Priapism in a Child from Homocystinuria from Methylenetetrahydrofolate Reductase MTHFR (C677T) Mutation.

Priapism is a prolonged involuntary erection that can have severe complications if left untreated. Ischaemic priapism is very rare in children and requires urgent intervention to prevent permanent erectile dysfunction and penile shortening. It can be caused by ischaemia in sickle cell anaemia, leukaemia, trauma, drugs, or idiopathy. Homocystinuria is a rare autosomal recessive disorder that can cause hyperhomocysteinemia and hypercoagulability. Very few reports suggested that priapism can be caused by hyperhomocysteinemia, and they were in adults. However, we present the first of such a case to the best of our knowledge of a prepubescent child who only had the MTHFR (C677T) mutation that causes homocystinuria and had ischaemic priapism. A nine-year-old Syrian Arab boy was presented with priapism that lasted for a few hours.
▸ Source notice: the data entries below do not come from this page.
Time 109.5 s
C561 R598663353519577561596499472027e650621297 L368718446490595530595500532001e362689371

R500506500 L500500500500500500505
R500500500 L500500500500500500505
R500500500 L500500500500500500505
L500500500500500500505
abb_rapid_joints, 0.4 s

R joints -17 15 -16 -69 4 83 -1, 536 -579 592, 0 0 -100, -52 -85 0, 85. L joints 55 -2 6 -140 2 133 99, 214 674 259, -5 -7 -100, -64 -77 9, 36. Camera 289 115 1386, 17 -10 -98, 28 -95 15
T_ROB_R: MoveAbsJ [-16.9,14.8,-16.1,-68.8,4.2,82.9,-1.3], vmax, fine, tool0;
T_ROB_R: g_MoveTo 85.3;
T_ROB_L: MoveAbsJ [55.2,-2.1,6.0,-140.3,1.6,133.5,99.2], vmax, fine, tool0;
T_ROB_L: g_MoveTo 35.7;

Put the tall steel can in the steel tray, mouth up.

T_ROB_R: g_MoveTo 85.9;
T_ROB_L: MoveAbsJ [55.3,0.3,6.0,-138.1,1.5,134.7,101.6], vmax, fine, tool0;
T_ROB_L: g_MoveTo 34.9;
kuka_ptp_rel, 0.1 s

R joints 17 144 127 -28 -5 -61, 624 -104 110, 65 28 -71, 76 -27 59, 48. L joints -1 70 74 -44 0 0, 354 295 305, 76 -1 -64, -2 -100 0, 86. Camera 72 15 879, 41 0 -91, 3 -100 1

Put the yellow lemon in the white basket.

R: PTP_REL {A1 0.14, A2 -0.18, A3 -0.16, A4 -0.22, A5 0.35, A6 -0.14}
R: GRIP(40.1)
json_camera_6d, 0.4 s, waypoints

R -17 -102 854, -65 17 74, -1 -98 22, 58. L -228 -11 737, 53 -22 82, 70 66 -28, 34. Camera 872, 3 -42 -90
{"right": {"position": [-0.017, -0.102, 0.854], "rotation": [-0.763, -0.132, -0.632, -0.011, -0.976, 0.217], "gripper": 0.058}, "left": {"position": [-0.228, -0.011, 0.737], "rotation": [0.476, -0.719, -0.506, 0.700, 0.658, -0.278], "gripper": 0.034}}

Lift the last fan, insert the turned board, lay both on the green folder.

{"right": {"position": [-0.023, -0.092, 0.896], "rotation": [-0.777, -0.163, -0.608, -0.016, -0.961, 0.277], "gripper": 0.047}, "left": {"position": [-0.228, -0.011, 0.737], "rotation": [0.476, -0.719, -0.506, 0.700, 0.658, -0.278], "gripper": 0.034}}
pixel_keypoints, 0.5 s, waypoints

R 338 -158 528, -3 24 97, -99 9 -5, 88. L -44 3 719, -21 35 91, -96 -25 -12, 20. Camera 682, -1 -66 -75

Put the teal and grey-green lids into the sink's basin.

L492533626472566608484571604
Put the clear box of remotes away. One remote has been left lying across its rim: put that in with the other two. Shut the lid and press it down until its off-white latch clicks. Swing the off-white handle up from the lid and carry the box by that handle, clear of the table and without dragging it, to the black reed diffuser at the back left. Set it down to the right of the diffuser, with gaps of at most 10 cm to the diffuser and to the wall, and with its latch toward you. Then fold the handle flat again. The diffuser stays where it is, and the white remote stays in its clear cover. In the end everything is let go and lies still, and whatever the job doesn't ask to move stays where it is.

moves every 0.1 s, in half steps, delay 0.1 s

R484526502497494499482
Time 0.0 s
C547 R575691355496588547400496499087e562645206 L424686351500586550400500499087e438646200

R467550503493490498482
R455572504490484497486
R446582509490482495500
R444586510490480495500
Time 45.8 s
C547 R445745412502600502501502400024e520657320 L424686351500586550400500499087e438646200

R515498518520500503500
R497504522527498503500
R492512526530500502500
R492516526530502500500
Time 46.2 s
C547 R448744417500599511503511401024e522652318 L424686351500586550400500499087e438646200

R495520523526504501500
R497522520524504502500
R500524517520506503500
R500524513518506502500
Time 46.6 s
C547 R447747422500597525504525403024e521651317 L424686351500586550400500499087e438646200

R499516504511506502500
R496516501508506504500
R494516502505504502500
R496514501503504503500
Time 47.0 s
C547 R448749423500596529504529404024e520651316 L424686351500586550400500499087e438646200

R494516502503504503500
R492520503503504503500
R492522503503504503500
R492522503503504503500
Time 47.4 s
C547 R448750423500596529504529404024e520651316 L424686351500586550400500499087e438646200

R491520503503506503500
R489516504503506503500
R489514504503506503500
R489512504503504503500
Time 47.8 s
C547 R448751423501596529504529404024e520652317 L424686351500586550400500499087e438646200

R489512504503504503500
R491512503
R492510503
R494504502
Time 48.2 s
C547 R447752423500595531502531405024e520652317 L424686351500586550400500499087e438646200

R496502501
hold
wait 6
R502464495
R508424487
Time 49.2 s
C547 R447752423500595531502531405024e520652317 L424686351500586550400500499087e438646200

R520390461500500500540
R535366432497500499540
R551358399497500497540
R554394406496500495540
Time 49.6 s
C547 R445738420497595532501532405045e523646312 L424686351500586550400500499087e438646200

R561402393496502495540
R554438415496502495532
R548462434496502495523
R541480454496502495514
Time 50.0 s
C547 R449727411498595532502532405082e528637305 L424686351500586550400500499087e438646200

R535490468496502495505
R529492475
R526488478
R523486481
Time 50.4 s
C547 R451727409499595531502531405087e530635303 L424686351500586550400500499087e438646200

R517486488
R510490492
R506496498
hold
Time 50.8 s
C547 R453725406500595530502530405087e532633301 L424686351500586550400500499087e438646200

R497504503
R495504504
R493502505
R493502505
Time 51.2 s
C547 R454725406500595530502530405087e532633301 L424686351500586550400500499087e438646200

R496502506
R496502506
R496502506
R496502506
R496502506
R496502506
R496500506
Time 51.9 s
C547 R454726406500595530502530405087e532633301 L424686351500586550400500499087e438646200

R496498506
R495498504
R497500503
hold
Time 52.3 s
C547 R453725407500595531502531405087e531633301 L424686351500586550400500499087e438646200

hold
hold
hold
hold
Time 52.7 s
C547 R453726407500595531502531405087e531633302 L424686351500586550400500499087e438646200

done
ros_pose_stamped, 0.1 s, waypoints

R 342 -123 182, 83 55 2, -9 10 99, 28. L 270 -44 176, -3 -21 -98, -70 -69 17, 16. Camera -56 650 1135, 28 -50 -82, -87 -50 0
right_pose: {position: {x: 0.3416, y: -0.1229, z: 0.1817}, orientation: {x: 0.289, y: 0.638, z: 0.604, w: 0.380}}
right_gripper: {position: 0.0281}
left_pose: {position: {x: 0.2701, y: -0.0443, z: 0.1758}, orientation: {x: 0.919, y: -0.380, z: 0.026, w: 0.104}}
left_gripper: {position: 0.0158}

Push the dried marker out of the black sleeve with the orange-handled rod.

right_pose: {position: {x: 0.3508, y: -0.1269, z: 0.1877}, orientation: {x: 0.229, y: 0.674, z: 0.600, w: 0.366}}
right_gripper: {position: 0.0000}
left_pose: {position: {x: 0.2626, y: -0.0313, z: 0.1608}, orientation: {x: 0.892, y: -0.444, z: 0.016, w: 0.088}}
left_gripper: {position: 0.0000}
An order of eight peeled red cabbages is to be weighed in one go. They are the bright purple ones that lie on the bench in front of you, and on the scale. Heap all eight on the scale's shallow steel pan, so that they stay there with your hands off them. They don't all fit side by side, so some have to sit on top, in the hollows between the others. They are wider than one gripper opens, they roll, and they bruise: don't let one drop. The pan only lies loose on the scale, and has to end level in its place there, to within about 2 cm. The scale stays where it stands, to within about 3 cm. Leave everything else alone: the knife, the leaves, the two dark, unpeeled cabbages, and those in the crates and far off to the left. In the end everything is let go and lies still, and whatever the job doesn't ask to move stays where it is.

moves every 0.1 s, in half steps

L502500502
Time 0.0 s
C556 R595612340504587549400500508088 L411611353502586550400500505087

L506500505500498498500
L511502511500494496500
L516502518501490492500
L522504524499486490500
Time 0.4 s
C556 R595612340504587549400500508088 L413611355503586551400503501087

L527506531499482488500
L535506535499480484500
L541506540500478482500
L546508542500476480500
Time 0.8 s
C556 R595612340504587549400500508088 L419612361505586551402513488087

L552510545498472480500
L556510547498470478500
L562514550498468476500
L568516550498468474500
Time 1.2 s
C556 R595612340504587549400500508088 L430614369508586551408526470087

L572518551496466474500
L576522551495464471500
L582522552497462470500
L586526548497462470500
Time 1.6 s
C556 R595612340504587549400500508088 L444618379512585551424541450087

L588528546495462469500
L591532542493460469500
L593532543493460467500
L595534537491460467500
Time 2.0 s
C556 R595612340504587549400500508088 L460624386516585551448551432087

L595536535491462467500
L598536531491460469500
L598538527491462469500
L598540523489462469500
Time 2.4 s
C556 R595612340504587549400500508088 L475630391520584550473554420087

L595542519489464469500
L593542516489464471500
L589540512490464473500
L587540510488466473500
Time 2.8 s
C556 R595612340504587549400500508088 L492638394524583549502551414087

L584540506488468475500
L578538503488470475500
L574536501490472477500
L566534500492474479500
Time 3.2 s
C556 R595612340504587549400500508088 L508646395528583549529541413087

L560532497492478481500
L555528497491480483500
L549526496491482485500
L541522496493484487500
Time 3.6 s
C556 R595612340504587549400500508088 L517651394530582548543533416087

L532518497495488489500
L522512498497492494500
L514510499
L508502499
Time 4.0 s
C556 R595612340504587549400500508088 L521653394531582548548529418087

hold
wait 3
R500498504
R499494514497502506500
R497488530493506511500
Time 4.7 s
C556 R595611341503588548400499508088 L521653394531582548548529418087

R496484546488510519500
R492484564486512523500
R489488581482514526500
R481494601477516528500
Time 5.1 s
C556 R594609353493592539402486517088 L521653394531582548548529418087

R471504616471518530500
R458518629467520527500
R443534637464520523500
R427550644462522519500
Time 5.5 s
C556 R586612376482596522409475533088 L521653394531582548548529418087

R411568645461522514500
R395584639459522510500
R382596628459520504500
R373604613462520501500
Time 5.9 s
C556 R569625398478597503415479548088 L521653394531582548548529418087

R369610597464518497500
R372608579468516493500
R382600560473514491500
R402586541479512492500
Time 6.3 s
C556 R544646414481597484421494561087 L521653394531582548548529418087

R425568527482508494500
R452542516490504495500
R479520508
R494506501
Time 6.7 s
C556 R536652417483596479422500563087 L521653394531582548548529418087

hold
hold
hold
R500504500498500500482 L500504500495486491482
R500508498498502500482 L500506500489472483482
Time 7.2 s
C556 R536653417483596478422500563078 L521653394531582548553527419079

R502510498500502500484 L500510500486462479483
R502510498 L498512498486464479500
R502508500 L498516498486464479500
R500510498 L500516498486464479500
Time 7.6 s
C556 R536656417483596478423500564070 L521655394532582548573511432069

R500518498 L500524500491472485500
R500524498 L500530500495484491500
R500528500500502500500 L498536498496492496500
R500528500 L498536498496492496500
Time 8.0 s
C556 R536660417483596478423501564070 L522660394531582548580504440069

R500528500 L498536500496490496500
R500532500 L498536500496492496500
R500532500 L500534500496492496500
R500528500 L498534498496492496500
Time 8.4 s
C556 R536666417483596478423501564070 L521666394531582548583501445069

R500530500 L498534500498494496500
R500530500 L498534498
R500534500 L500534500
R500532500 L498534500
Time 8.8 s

Blood tests show normal blood count, film, and haemoglobin electrophoresis. However, prothrombin time, partial thromboplastin time, homocysteine level, and C-reactive protein were elevated. Other coagulation tests were within the normal range. Doppler ultrasonography found decreased cavernous blood flow, and warm 0.9% saline lavage of the cavernosa was indicated and successfully treated the priapism. Genetic testing for the homozygous MTHFR (C677T) mutation was later confirmed, and warfarin was indicated. In conclusion, homocystinuria is very rare in priapism, and this is the first case to report this phenomenon in a child. Ultrasonography in low-income countries is an essential tool that helps identify a wide variety of medical conditions such as priapism and can be successfully managed by aspiration with warm saline.